In Sachen Filimonow müssen sich auch alle anderen Förderer des Films fragen, wen sie hier eigentlich ehren oder mit finanziellen Mitteln ausstatten. Das Medienboard Berlin-Brandenburg, das etwa 10 Prozent des Gesamtbudgets beisteuerte, erklärt, Senzow habe auch ihnen die Motive dargelegt, warum die Wahl auf Filimonow fiel.

„Da wir uns mit dem Regisseur über die Besetzung ausgetauscht und seine Beweggründe plausibel fanden, möchten wir betonen, dass das Medienboard künstlerische Freiheit respektiert, solange diese nicht extreme politische Positionen unterstützt“, schreibt eine Sprecherin. Die Handlung des Films aber wende sich „ausdrücklich gegen Hooligans und Neonazis und die Hauptfigur wird in dieser Rolle keinesfalls heroisiert“. In den deutschen Kinos lief „Rhino“ übrigens bisher nicht, einen Starttermin gibt es für Deutschland noch gar nicht.

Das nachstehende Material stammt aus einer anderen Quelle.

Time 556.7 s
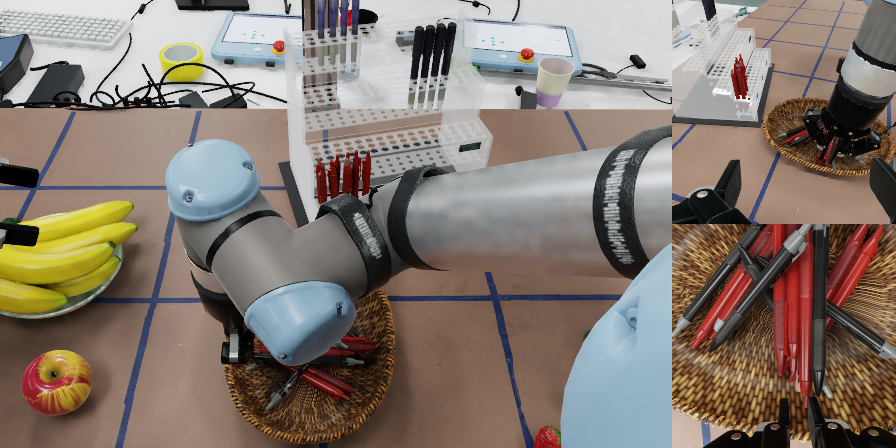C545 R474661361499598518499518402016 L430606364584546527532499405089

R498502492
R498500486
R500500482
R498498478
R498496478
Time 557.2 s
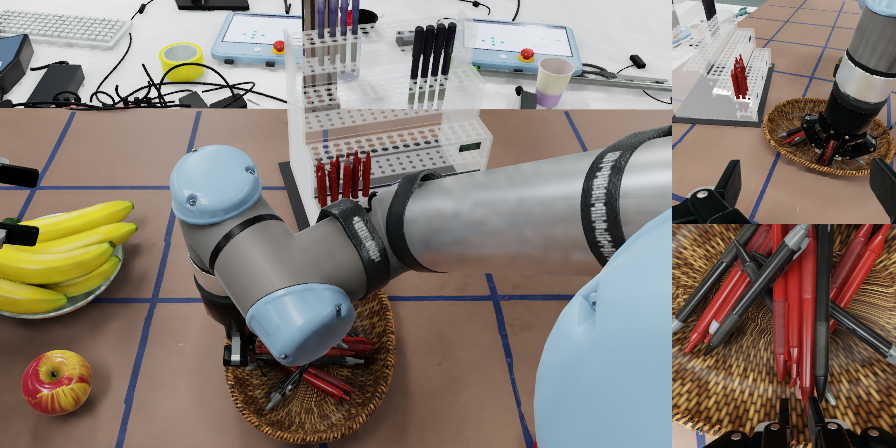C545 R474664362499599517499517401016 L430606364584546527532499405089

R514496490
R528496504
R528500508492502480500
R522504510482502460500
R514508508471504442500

Das Werk, so viel scheint klar, ist in diesem Fall auch nicht das Problem. „Rhino“ ist ein vor Gewalt strotzender, zeitweise schwer erträglicher Film, aber genauso wollte Senzow die Grausamkeit, die sich damals freigesetzt hat, auch abbilden. Dagegen ist nichts einzuwenden. Die Hauptfigur Rhino, einer, der über Leichen geht, zahlt übrigens am Ende für seine Taten.

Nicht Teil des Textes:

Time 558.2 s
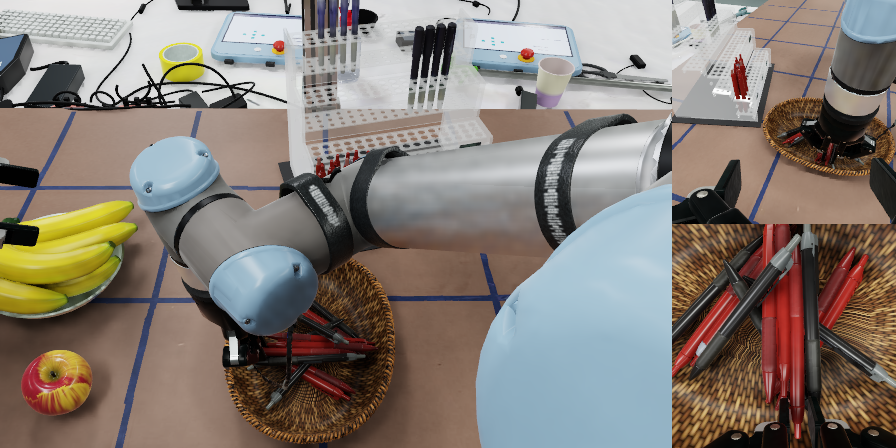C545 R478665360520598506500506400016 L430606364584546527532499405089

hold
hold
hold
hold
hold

Doch für die Filmarbeit und die Branche sollte „Rhino“ ein Exempel sein, welche Grenzen man im Bemühen um Authentizität niemals überschreiten sollte. Und ein kleines bisschen weniger Naivität sowie ein kleines bisschen mehr Wachsamkeit wäre aufseiten der europäischen und internationalen Produzenten, gelinde gesagt, wünschenswert.